La rinuncia di Candido
29 maggio 2009Lettera alla signora Democrazia
di Andrea Marzi per Città in comune
Gentile Signora Democrazia,
Le scrivo per informarla di un caso (anzi, più di uno) che mi ha dato
tristezza e che sicuramente susciterà il Suo interesse.
Candido è giovane, più di trent’anni, molto meno di quaranta, una delle persone più in gamba che conosca.
Nella realtà non si chiama così e la storia che vi voglio raccontare è anche la spiegazione del perché non posso chiamarlo col suo vero nome.
Conosco Candido da molti anni, è una di quelle persone a cui affideresti le tue cose più preziose sentendoti tranquillo. Ha a cuore il buono, il bello e il giusto delle cose, e quel talento che il destino spruzza a caso sulle culle, anche in questa terra che prima genera e poi soffoca.
Quando Silvia mi ha detto che Candido aveva accettato di candidarsi con “Città in comune” ho avuto un piacere grande. Perfetto, ho pensato, una faccia pulita addosso a una persona di quel valore.
Parlando con lui della sua voglia di mettersi in gioco l’ho trovato molto motivato e maturo sia sui temi politici locali che su quelli civili e del bene comune. E’ molto critico e arrabbiato verso l’immobilismo politico e culturale pesarese cresciuto a dismisura nella cappa affaristico-clientelare delle ultime giunte.
Ma… se il racconto va avanti è perché c’è un “purtroppo”.
Due settimane prima della chiusura dele liste Candido mi ha chiamato al telefono per dirmi con imbarazzo che doveva rinunciare a candidarsi.
Perché?
Perché Candido è un professionista che vive del proprio lavoro e i familiari, insieme ai colleghi-amici più esperti gli hanno suggerito di considerare che una candidatura “fuori dal partito” che gestisce il potere locale potrebbe nuocere gravemente alla possibilità di continuare a lavorare a Pesaro.
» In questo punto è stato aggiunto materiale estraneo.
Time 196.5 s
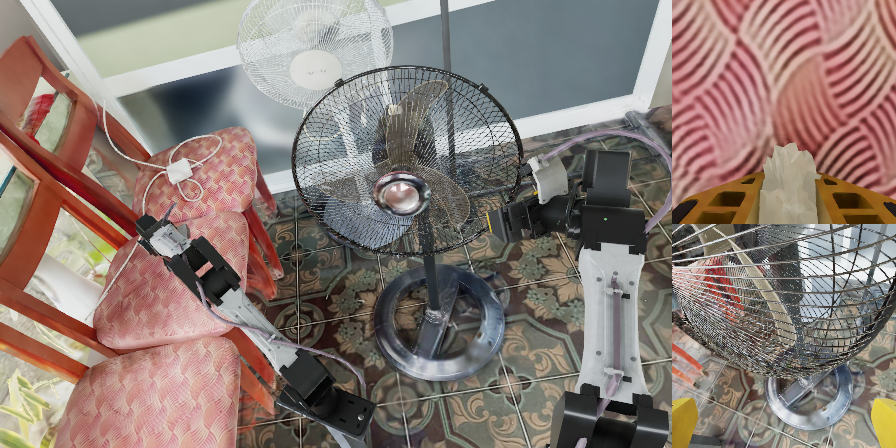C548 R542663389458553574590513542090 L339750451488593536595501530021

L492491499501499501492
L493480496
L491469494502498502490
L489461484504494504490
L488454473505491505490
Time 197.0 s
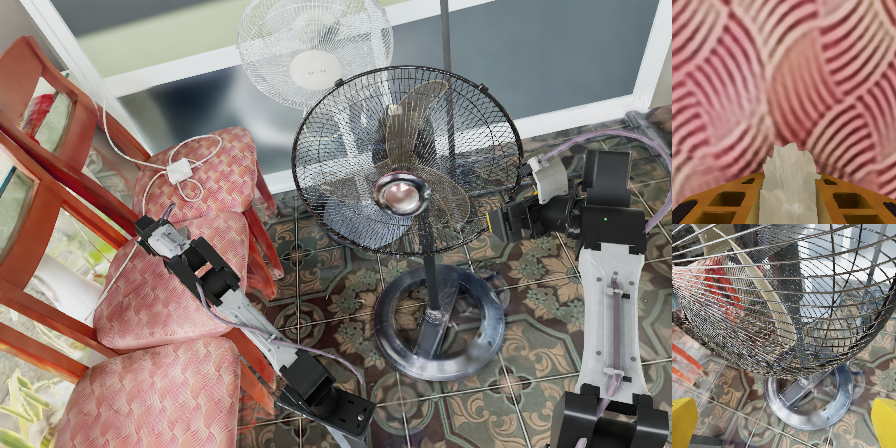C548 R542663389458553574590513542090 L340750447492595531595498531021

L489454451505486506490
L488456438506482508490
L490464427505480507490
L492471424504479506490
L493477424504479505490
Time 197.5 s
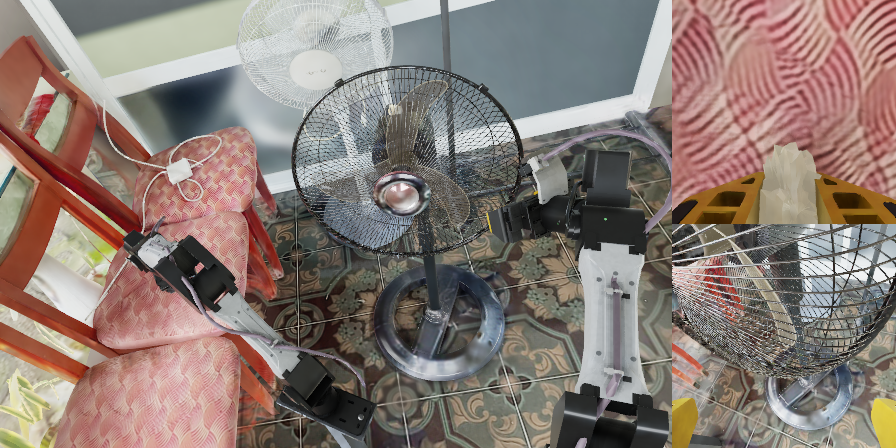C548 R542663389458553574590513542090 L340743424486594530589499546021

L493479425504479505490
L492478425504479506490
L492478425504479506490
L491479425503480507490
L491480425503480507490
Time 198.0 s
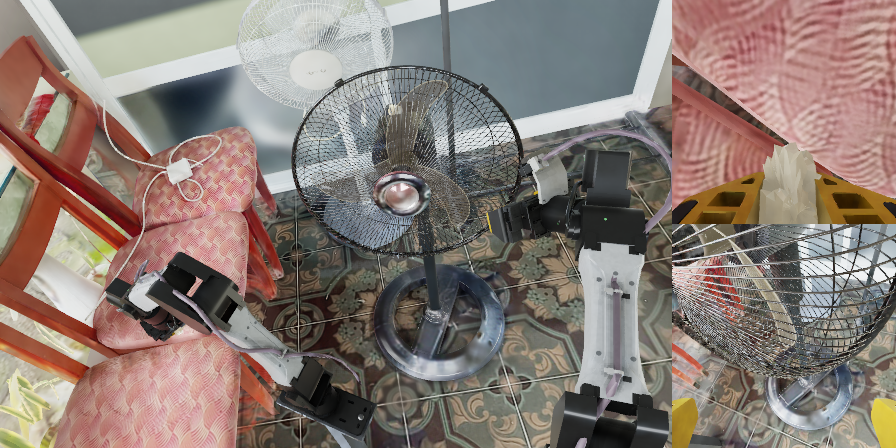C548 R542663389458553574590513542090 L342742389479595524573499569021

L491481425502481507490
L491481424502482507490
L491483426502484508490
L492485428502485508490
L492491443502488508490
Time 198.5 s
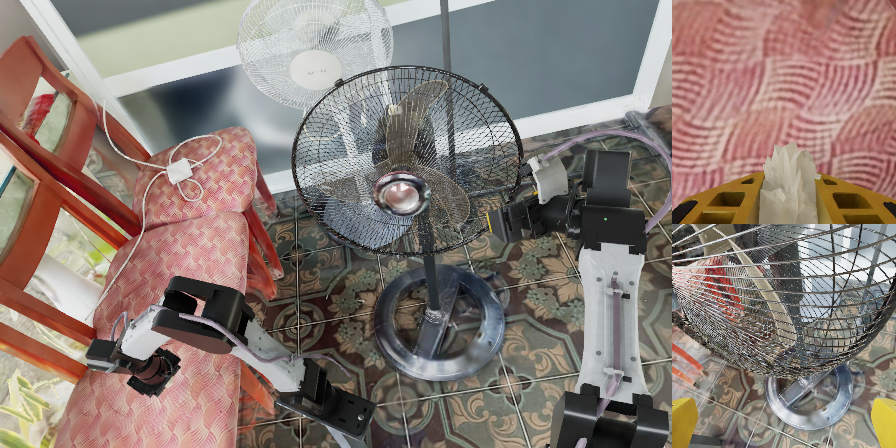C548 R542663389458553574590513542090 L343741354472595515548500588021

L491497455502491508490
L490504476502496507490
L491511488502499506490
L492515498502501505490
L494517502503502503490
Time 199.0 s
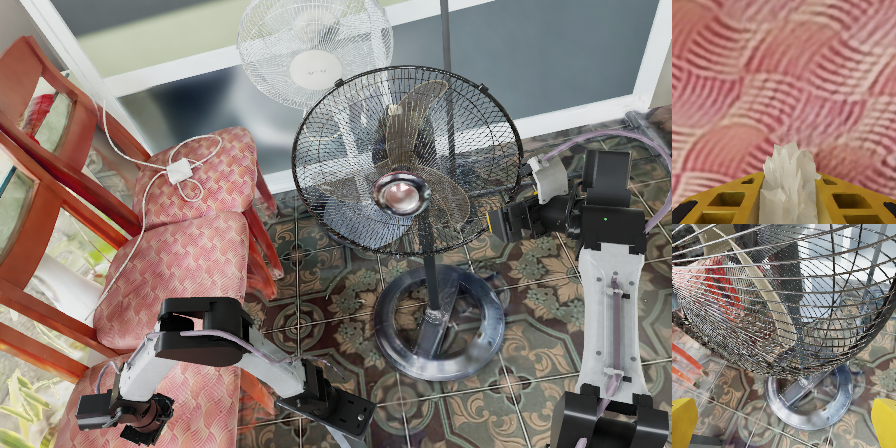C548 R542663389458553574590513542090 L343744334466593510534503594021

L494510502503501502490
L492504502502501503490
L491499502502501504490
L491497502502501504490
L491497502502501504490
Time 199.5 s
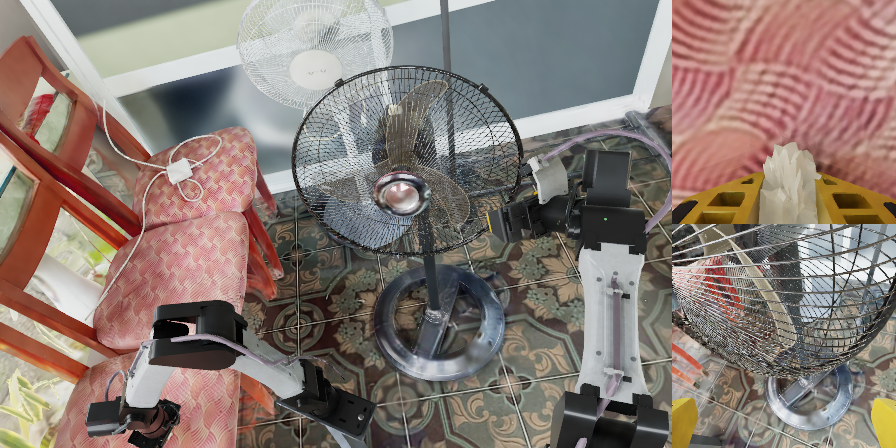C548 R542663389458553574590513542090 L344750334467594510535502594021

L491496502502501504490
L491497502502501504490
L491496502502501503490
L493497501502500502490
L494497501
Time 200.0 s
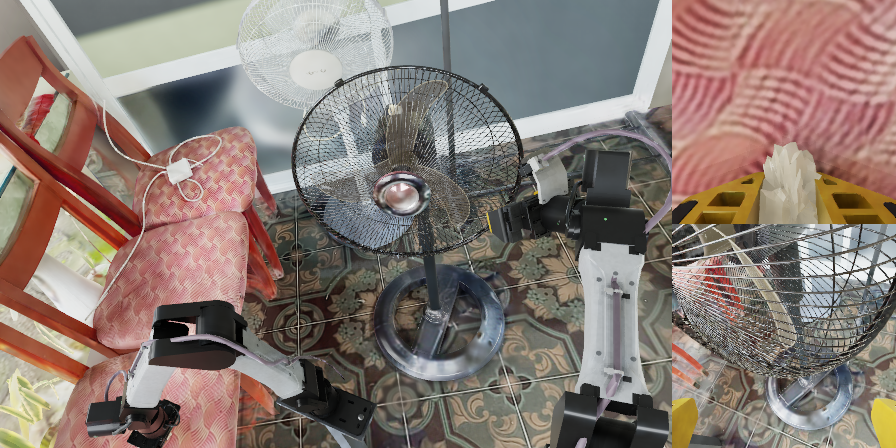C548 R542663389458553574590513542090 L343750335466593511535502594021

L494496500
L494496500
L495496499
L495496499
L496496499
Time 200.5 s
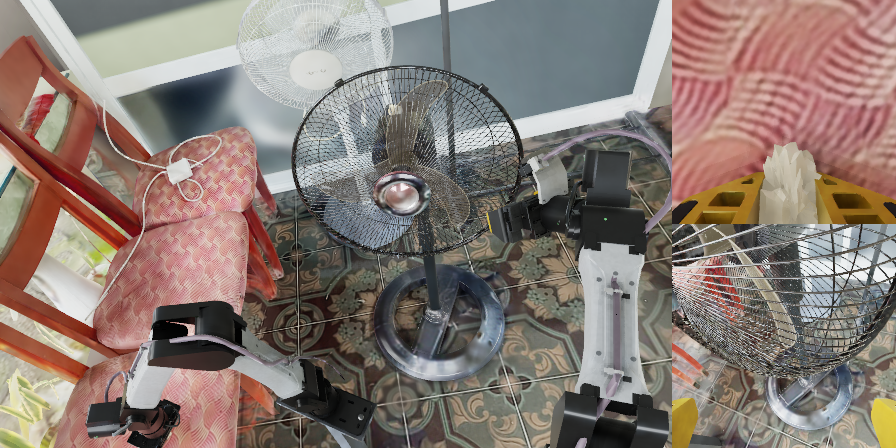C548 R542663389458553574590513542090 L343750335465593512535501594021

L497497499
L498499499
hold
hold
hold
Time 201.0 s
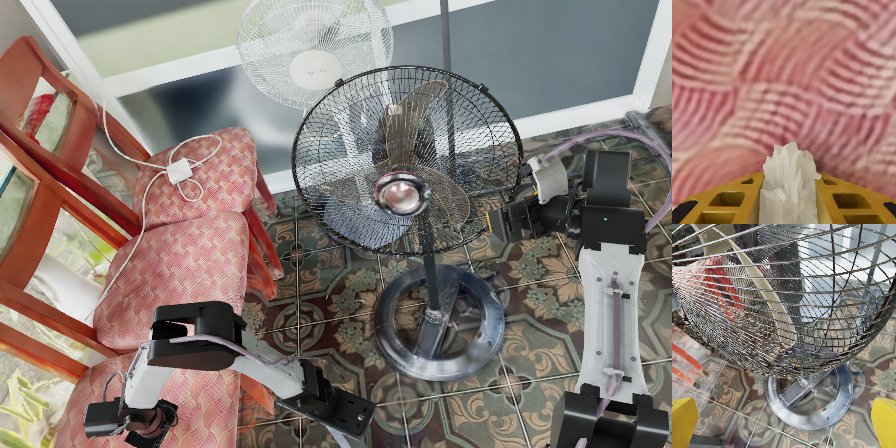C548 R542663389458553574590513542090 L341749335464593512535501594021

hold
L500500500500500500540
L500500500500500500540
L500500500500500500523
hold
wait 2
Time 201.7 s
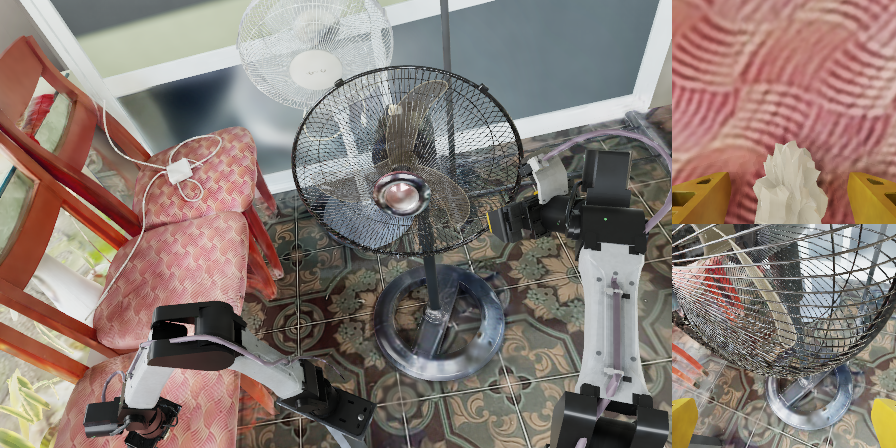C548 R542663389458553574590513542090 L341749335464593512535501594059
Questo è il clima e lo stato della democrazia in questa città.
Ho detto a Candido che capisco il suo tormento e apprezzo il suo dispiacere, si capisce che non si tratta solo di una mancata candidatura ma di una dolorosa rinuncia a un pezzo di sè.
Gli ho detto che non mi sento assolutamente di biasimarlo (e non è un modo di dire).
Del resto lui è l’ultimo di una lunga serie e questo racconto è scritto per ringraziare tutti quelli come lui – purtroppo di casi simili ce ne sono stati altri – e invitarli a raddoppiare il loro impegno in questa campagna elettorale in favore di coloro che saranno presenti in lista e meritano gratitudine e sostegno. Mi riferisco con ciò ai Candido più spregiudicati e coraggiosi che hanno gettato il cuore oltre l’ostacolo e non si sono lasciati intimidire, presentandosi alle urne.
Abbiamo chiuso la telefonata con un velo di tristezza del quale entrambi non ci libereremo facilmente.
Grazie lo stesso Candido,
a presto.
Viene spontaneo farLe gli auguri di ogni bene e lunga vita,
Signora Democrazia, il cammino non sarà una passeggiata.